Is there any project he thinks has been out of reach that and to which he’d like to turn his hand (and keyboard) if he got the chance?
“Oh, wow. I could run down a list of my fandoms. I would love to do a Star Trek film, I would love to do a James Bond movie, I would love to do a Batman movie. In terms of the genre stuff, that’s where my head is at. There’s probably a through-line that goes through all of those things. Those excite me and I think I have things to say and would love to explore those worlds. But I fall in love with everything that I work on. I have to. I have to have that relationship with the script and the project to make it my own and have my own definition of it being ‘good’. When it comes to the things that I write, I am a serial monogamist,” Ashley laughs.
His next project will be getting as much scrutiny, if not more, than his Marvel contributions: it’s the controversial remake of Big Trouble in Little China. But Ashley says he’s aware of how much the original film is beloved by fans because he’s one too and intends to treat it with all the respect the cult classic deserves… (he’s joked that he’s seen the original 1986 times (at least we think he’s joking).

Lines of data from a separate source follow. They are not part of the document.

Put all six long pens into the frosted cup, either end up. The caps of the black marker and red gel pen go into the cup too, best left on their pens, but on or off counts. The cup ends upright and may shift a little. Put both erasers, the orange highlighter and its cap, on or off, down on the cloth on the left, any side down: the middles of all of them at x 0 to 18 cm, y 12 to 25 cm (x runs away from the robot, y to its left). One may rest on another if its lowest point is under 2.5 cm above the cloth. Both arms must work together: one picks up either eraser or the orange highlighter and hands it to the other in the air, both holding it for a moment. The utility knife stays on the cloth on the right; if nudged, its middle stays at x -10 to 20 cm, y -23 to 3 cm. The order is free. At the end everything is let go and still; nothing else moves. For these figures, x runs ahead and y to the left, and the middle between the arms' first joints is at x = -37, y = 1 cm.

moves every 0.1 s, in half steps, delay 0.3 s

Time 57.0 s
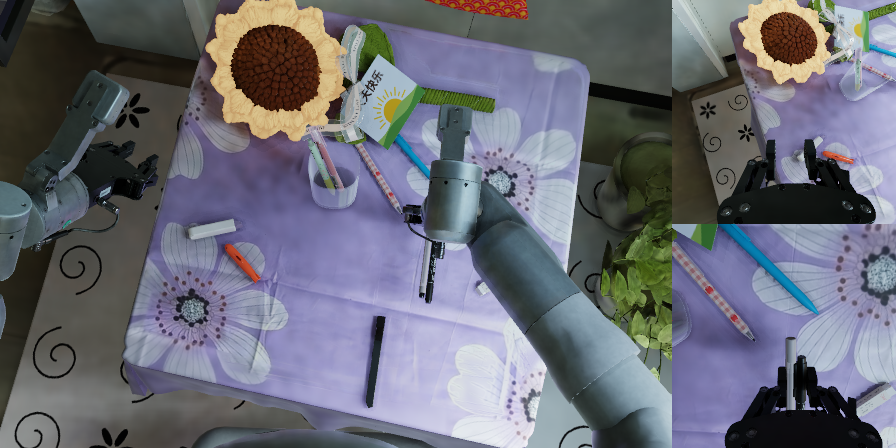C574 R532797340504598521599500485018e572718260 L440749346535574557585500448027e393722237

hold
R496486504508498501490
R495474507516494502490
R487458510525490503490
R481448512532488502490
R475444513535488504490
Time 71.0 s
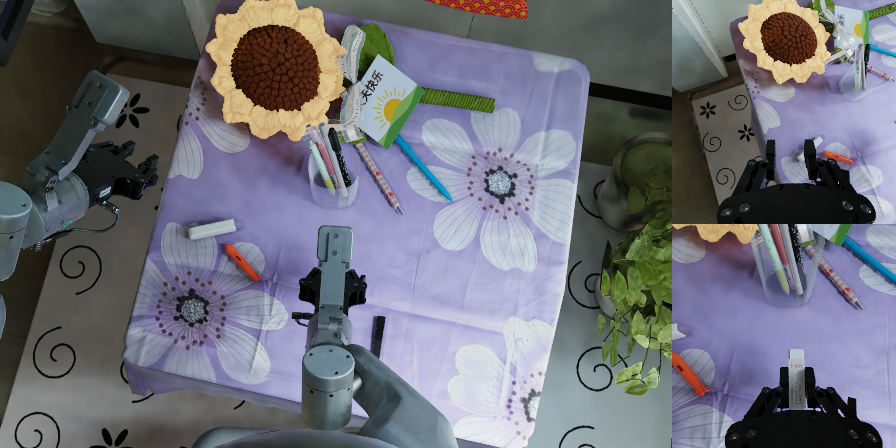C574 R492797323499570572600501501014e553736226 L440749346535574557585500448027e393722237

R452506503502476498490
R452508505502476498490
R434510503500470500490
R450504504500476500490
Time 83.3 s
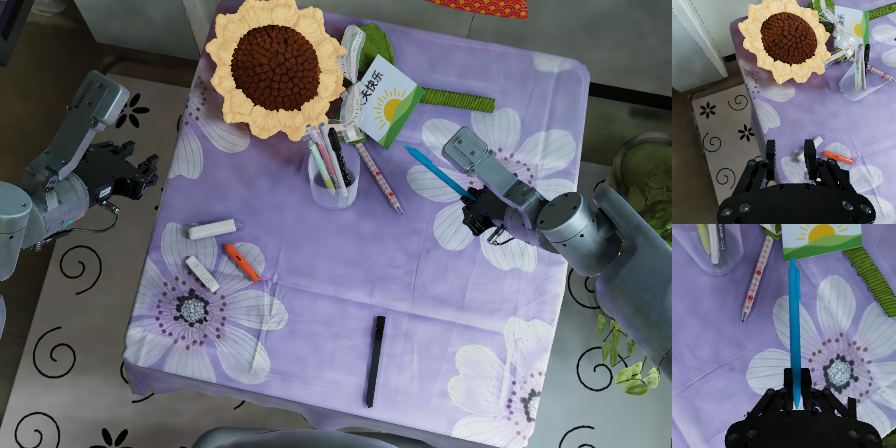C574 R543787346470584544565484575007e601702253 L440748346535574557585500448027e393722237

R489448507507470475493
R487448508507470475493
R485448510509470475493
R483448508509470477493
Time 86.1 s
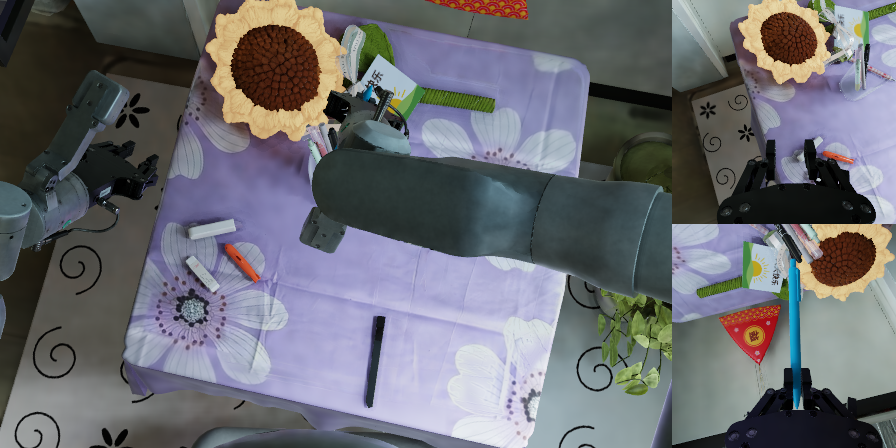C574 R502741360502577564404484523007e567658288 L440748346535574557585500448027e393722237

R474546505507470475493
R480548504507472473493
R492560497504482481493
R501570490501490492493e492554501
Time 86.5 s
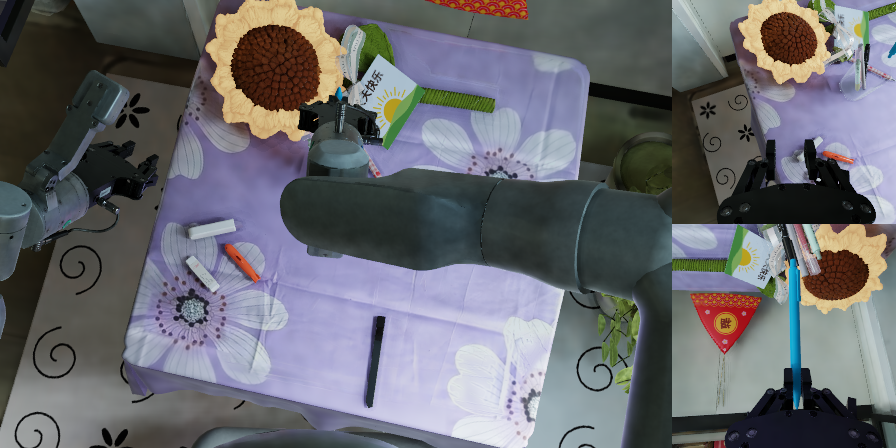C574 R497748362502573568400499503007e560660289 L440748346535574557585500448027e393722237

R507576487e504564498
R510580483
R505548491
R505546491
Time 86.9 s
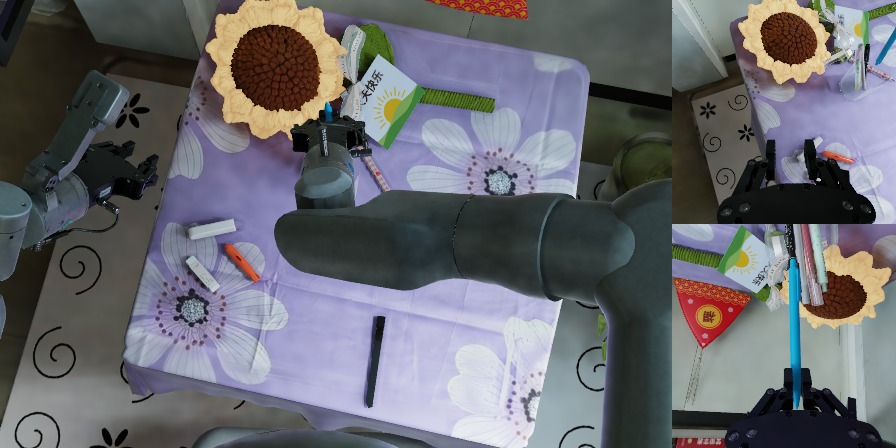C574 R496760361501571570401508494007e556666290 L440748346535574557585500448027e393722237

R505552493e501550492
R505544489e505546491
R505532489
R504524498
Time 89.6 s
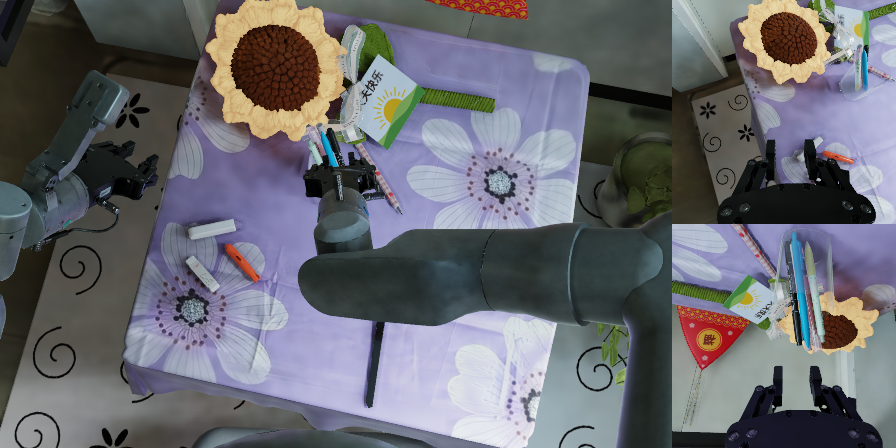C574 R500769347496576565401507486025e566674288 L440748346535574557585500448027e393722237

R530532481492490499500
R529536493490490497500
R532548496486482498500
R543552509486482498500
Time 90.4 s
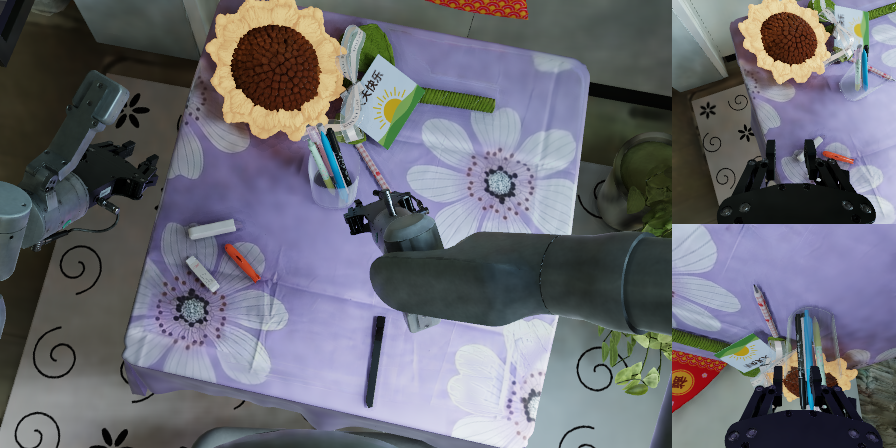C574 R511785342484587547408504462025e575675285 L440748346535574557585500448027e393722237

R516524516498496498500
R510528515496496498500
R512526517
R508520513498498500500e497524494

“Yeah, we’re working on Big Trouble in Little China which is very exciting and cool. It’s daunting in many ways, but I love that movie. And Casablanca. But I’d never dare remake Casablanca (laughs). But I love Big Trouble in Little China and I’m aware of the pressure. I’m also working on a couple of television projects where I hope I’ve correctly identified the ‘engine’ of the shows. I’m just doing my thing alone with that page!”